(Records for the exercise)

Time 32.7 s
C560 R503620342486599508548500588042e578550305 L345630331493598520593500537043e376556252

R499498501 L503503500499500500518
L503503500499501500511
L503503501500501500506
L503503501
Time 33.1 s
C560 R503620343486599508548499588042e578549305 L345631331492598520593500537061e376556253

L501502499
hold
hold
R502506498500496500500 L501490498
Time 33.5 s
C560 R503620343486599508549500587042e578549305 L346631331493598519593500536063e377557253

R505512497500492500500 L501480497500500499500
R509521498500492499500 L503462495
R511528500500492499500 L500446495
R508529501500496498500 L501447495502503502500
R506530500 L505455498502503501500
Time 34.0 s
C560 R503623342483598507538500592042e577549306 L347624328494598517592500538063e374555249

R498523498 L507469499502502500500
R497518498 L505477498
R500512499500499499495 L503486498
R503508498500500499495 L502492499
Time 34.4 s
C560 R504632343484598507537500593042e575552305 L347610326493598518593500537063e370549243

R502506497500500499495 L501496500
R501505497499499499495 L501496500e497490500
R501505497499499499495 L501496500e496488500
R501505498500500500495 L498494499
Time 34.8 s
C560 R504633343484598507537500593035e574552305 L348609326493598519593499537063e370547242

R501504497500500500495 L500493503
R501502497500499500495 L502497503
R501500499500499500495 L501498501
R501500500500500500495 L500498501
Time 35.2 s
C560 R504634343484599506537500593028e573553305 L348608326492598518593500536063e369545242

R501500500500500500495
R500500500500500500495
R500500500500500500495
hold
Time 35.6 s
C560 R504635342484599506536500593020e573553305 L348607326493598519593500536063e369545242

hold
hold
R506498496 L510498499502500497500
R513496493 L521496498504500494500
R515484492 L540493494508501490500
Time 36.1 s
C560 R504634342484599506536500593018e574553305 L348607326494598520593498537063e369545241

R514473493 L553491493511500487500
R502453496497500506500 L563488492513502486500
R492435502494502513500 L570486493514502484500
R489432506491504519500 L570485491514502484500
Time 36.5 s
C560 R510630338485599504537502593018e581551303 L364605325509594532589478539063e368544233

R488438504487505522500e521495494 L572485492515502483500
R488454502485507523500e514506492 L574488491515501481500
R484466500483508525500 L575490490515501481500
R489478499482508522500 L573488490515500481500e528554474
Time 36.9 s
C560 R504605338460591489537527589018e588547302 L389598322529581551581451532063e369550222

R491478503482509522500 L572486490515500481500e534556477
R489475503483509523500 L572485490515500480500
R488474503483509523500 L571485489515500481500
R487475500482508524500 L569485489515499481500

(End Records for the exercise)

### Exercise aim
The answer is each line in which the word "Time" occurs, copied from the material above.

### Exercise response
Time 32.7 s
Time 33.1 s
Time 33.5 s
Time 34.0 s
Time 34.4 s
Time 34.8 s
Time 35.2 s
Time 35.6 s
Time 36.1 s
Time 36.5 s
Time 36.9 s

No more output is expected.